Every year, over 50,000 women in the United States are diagnosed with the non-lethal form of breast cancer known as ductal carcinoma in situ (DCIS). When a diagnosis of DCIS is confirmed on biopsy, most women are treated with partial mastectomy and breast irradiation or elect total mastectomy as a means to avoid radiation therapy.

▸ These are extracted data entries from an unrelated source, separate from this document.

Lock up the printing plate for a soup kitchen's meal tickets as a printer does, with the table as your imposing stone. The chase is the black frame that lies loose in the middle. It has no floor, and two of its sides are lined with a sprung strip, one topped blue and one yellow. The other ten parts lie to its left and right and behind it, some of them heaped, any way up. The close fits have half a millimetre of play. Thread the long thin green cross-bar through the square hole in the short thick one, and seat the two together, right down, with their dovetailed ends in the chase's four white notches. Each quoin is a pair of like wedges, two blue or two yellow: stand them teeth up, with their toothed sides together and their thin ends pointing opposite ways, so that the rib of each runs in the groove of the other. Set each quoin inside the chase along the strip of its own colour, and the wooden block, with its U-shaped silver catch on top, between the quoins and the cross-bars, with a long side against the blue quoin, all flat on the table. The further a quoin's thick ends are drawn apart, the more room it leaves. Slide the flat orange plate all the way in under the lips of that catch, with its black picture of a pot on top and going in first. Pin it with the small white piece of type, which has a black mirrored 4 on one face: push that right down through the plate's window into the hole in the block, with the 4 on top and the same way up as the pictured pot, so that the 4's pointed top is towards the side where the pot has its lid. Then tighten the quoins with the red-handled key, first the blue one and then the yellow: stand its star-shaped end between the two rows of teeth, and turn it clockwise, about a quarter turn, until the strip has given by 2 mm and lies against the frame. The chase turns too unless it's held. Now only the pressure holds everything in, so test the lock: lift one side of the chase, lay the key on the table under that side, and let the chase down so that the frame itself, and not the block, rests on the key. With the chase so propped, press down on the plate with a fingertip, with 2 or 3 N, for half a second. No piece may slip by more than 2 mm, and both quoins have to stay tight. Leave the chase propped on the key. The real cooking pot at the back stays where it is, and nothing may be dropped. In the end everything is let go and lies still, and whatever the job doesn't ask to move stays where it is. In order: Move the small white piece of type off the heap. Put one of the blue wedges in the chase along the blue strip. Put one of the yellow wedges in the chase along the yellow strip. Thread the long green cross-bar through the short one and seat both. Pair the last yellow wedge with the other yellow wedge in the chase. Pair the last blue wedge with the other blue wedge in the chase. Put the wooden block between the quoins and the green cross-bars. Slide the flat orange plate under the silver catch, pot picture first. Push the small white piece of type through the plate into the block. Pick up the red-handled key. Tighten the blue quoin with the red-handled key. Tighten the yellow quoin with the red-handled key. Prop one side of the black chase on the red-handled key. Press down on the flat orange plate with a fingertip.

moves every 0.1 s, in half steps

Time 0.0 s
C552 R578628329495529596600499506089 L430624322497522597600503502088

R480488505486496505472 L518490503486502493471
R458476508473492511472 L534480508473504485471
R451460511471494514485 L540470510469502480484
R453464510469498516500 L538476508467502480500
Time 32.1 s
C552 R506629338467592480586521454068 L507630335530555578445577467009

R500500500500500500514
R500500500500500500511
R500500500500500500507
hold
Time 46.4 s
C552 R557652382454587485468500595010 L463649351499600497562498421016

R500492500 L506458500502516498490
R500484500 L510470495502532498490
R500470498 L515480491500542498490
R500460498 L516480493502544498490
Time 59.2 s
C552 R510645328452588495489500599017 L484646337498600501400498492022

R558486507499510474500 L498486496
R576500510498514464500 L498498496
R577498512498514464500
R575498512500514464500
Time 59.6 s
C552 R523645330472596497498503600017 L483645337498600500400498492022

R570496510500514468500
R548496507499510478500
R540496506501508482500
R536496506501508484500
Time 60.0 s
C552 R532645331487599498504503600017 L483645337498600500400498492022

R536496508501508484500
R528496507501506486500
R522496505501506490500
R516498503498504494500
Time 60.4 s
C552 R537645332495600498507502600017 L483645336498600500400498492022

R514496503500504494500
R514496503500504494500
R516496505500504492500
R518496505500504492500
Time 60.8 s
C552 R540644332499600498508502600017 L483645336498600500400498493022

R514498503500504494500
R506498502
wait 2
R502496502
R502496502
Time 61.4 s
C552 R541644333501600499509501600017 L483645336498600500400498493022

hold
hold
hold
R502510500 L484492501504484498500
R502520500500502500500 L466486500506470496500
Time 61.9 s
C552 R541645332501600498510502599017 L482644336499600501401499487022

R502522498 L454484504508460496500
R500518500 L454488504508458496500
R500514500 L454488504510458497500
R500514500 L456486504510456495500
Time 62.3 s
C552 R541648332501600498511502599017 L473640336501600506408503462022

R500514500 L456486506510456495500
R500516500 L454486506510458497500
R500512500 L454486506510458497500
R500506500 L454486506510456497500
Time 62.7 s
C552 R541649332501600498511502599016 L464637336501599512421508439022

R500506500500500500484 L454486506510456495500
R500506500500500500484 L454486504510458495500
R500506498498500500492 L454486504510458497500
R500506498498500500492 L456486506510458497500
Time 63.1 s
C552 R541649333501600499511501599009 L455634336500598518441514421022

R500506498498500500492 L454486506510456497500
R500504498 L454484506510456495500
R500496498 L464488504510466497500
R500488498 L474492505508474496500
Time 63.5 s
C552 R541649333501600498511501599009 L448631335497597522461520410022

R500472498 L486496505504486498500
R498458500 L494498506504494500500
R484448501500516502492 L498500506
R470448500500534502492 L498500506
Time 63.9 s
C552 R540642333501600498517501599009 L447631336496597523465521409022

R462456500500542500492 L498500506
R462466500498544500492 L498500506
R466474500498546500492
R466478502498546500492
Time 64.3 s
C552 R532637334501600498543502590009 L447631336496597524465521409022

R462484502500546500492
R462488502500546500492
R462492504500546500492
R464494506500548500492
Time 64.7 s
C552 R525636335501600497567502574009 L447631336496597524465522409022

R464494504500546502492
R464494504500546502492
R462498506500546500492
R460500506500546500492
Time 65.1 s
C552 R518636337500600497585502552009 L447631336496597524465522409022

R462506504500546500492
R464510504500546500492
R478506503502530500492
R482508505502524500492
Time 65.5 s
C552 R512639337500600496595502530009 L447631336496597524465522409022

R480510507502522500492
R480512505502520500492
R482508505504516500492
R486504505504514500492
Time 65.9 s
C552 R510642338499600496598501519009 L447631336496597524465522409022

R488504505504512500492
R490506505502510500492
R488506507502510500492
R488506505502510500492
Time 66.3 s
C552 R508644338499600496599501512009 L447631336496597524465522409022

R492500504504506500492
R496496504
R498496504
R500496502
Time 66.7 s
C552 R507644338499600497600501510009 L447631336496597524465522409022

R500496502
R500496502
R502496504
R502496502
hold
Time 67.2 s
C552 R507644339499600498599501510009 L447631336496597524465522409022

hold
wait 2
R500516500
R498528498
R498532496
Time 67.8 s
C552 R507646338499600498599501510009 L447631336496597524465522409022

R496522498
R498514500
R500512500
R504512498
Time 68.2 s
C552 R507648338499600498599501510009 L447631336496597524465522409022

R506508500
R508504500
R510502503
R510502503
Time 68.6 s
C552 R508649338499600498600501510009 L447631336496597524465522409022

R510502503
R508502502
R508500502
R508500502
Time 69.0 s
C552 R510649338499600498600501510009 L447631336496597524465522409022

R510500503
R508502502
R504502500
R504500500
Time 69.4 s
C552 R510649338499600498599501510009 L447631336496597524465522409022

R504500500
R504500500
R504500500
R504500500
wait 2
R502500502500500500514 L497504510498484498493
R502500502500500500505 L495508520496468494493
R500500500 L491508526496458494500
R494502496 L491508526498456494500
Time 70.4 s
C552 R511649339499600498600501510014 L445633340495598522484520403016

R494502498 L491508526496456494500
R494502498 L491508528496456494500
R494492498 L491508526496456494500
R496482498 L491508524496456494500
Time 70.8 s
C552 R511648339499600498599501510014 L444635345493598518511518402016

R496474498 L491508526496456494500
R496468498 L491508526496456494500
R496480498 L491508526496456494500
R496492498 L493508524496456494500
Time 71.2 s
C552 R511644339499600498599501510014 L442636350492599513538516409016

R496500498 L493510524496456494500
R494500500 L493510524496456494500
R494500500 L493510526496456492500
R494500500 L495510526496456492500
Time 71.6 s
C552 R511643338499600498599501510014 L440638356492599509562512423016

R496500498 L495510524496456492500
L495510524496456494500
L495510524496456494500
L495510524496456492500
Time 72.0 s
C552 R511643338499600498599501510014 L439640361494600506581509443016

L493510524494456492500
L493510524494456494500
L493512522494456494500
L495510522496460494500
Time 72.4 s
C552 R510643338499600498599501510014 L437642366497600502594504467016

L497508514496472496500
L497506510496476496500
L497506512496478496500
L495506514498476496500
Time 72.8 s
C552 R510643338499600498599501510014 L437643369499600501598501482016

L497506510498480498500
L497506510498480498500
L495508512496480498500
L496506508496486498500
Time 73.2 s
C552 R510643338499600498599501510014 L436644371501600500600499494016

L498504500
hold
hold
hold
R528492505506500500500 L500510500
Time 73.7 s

Newer approaches to treatment for DCIS have suggested that surgical excision and observation, with or without endocrine therapy, may be an alternative for small volume, low grade DCIS. However, as a general rule, the underlying biology of DCIS is just beginning to be considered in the context of treating DCIS. A substantial body of basic science regarding the underlying molecular alterations present in DCIS suggests there are two major pathways of progression constituting an indolent and aggressive form of DCIS. The goal of this proposal Is to translate the research data on the numerous molecular genetic abnormalities present In DCIS into a pathology classification algorithm based on a restricted set of molecular, immunohistochemical, or morphologic features that will reliably Identify low grade and high grade progression pathways in DCIS. This would promote conservative treatment strategies for a subset of women with favorable prognosis DCIS and reduce the potential unfavorable consequences of over treating indolent breast disease.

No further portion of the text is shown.